Counting rows in big tables is known to be slow in PostgreSQL. The MVCC model requires a full count of live rows for a precise number. There are workarounds to speed this up dramatically if the count does not have to be exact like it seems to be in your case.

(Remember that even an "exact" count is potentially dead on arrival under concurrent write load.)

Exact count

Slow for big tables.
With concurrent write operations, it may be outdated the moment you get it.

SELECT count(*) AS exact_count FROM myschema.mytable;
Estimate

Extremely fast:

SELECT reltuples::bigint AS estimate FROM pg_class where relname = 'mytable';

Typically, the estimate is very close. How close, depends on whether ANALYZE or VACUUM are run enough - where "enough" is defined by the level of write activity to your table.

Safer estimate

The above ignores the possibility of multiple tables with the same name in one database - in different schemas. To account for that:

SELECT c.reltuples::bigint AS estimate
FROM   pg_class c
JOIN   pg_namespace n ON n.oid = c.relnamespace
WHERE  c.relname = 'mytable'
AND    n.nspname = 'myschema';

The cast to bigint formats the real number nicely, especially for big counts.

Better estimate

SELECT reltuples::bigint AS estimate
FROM   pg_class
WHERE  oid = 'myschema.mytable'::regclass;

Faster, simpler, safer, more elegant. See the manual on Object Identifier Types.

Replace 'myschema.mytable'::regclass with to_regclass('myschema.mytable') in Postgres 9.4+ to get nothing instead of an exception for invalid table names. See:

Better estimate yet (for very little added cost)

This does not work for partitioned tables because relpages is always -1 for the parent table (while reltuples contains an actual estimate covering all partitions) - tested in Postgres 14.
You have to add up estimates for all partitions instead.

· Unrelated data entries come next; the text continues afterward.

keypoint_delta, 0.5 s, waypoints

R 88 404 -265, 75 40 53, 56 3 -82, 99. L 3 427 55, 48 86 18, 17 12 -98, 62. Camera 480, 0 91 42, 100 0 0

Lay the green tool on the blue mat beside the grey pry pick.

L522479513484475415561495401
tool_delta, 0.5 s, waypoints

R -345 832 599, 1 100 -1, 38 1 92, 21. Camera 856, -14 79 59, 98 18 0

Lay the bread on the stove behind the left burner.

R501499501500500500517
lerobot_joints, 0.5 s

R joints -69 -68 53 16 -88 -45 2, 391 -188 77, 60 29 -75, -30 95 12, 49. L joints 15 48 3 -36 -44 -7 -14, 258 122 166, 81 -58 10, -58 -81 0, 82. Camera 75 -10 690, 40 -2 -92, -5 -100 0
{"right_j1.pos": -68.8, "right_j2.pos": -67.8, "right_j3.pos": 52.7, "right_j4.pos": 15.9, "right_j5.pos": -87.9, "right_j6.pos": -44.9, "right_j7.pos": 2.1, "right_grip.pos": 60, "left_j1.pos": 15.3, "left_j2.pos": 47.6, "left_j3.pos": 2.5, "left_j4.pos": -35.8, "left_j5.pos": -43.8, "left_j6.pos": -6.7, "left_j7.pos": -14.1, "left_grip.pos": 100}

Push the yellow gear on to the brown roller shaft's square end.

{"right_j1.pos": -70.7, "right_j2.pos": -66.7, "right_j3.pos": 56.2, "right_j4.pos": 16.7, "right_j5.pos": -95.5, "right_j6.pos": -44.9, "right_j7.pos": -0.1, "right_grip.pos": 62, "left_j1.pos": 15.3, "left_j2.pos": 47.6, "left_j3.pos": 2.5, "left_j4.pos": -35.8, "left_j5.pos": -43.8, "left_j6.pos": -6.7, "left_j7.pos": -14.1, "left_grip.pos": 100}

We can do what the Postgres planner does. Quoting the Row Estimation Examples in the manual:

These numbers are current as of the last VACUUM or ANALYZE on the
table. The planner then fetches the actual current number of pages in
the table (this is a cheap operation, not requiring a table scan). If
that is different from relpages then reltuples is scaled
accordingly to arrive at a current number-of-rows estimate.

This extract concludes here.